Según Jesús López, comenzaron a dudar cuando vieron la actuación norteamericana. Su desconcierto comenzó cuando vieron llegar un montón de barcos y ocupar la zona de facto, internándose y apropiándose de una gran cantidad de hectáreas. 
En concreto el señor Cervantes tenía novecientas y ocuparon las que creyeron pertinentes. Tal vez el revuelo fue porque los norteamericanos se llevaron un metro de tierra de altura a los barcos y luego lo tiraban al mar, si no dónde, y por algo sería. Jesús López advirtió que fue una sinrazón, que una superficie tan enorme la llevasen a otro lugar.

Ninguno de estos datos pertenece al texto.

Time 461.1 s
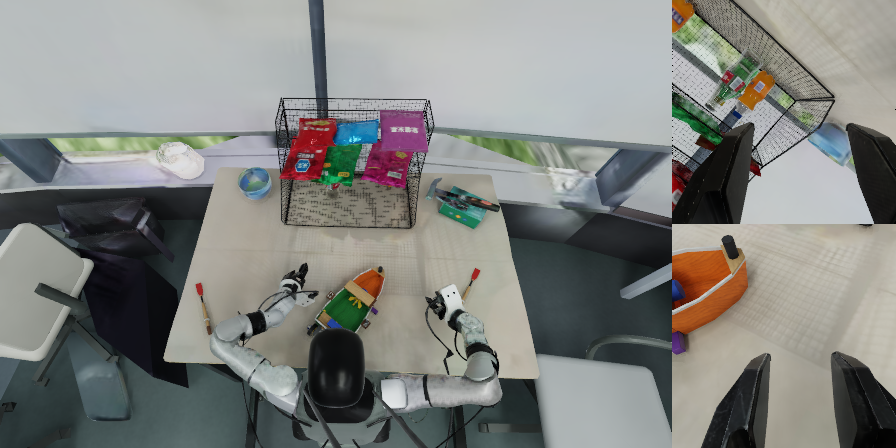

También habló la familia del señor Cervantes. A él no llegó a conocerlo, pero sí a su hija. Nos cuenta que es una familia culta, el padre como apuntó anteriormente era Ingeniero de Minas, son gente instruida y creían que aquello no llevó consigo más riesgo que el que ellos pasaron, ya que el hijo le contó que era la primera vez en la historia que se ponía a prueba ese tipo dispositivo de seguridad

El seguro del que iba provisto el artefacto hizo que la bomba no explotase al caer. En las alegaciones que constan en poder del abogado, se afirmó que era la primera vez que se probaba in situ la fiabilidad de tal artilugio, ya que aunque hubiesen efectuado otro tipo de pruebas, arrojándola, era la primera vez. Algo que no era de ningún modo indemnizable.

El Tribunal Supremo afirmó que no se había causado ningún perjuicio, pero lo que sí era argumento para ser indemnizado era la depreciación del valor para poder vender esos terrenos, ya que cualquier persona interesada en comprar fincas por la zona, compraría cualquiera menos aquellas. También se sembró muchísima desconfianza sobre las exportaciones de todos los productos de cultivo y todo lo que allí se producía.

Javier Sierra nos habla de Palomares

En Nuevo Méjico, Javier Sierra tuvo la oportunidad de ver una de las bombas. Entró a visitar el Museo Nacional Atómico de Alburquerque y entre reproducciones de cohetes y de las bombas de Hiroshima y Nagasaki, según él muy diferentes una de la otra, hay un panel que reza ‘Palomares, Spain’, y sobre un mapa de España se especifica claramente dónde tuvo lugar el accidente. 
En el suelo, una de las bombas, tal vez la que rescató “Paco el de la bomba.” Javier Sierra la describió como “larga y muy grande con una abolladura tremenda.” Probablemente sea solo la parte exterior del artilugio y un anciano acompañó a Javier Sierra directamente allí, ya que España no le sonaba por Madrid o Barcelona, sino más bien por Palomares, por la bomba que ellos tienen en su museo.

Conspiración en España de primerísimo nivel. Plena Guerra Fría. Se rumoreaba que un buque soviético merodeó por las costas españolas. España fue en el año 1966 la zona militar más candente de la tierra y de eso, jamás se enteraron las nobles gentes de Almería.

Un tema por demás escabroso del que aún hoy, casi cincuenta años después del terrible accidente, no se sabe nada o casi nada.